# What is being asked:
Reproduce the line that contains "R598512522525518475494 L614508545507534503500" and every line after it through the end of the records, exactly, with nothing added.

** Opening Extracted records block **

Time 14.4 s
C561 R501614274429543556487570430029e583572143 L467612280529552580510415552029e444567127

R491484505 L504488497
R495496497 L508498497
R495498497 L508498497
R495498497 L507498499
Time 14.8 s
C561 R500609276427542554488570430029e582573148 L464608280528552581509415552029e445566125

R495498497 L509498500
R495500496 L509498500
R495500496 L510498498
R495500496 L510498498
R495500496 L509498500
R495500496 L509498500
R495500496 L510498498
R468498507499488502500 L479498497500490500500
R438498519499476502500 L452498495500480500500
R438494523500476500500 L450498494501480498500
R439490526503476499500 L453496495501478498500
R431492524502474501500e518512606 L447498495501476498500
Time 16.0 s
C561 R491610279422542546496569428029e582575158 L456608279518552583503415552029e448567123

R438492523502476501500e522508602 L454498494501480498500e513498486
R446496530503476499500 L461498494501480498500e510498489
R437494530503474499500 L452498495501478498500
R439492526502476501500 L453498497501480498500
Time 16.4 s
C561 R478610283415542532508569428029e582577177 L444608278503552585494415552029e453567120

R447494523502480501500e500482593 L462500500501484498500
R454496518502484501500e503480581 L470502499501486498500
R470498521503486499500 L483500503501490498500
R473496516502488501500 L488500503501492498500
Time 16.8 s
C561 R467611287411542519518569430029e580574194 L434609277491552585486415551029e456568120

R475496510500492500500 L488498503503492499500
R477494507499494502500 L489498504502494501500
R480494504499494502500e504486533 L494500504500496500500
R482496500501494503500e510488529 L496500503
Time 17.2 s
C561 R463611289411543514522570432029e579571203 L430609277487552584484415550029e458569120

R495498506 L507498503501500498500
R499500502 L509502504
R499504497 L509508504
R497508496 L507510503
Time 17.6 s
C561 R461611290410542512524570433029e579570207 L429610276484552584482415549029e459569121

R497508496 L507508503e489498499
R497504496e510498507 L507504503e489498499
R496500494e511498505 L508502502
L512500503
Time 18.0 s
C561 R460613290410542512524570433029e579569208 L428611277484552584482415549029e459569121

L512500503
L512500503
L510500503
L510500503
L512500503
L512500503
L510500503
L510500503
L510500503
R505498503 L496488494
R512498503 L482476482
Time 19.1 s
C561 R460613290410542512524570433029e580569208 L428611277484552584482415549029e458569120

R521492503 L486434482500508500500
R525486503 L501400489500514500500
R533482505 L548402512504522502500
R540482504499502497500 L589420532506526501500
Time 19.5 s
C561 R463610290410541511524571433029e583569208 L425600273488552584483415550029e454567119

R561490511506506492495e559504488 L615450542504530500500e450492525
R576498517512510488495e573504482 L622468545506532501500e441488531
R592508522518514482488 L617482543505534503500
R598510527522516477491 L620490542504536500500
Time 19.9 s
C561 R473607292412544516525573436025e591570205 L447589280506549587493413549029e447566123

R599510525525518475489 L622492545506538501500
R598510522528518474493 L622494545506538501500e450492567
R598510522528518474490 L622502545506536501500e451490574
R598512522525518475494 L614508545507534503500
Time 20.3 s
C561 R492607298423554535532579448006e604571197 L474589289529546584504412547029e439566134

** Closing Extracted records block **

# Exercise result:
R598512522525518475494 L614508545507534503500
Time 20.3 s
C561 R492607298423554535532579448006e604571197 L474589289529546584504412547029e439566134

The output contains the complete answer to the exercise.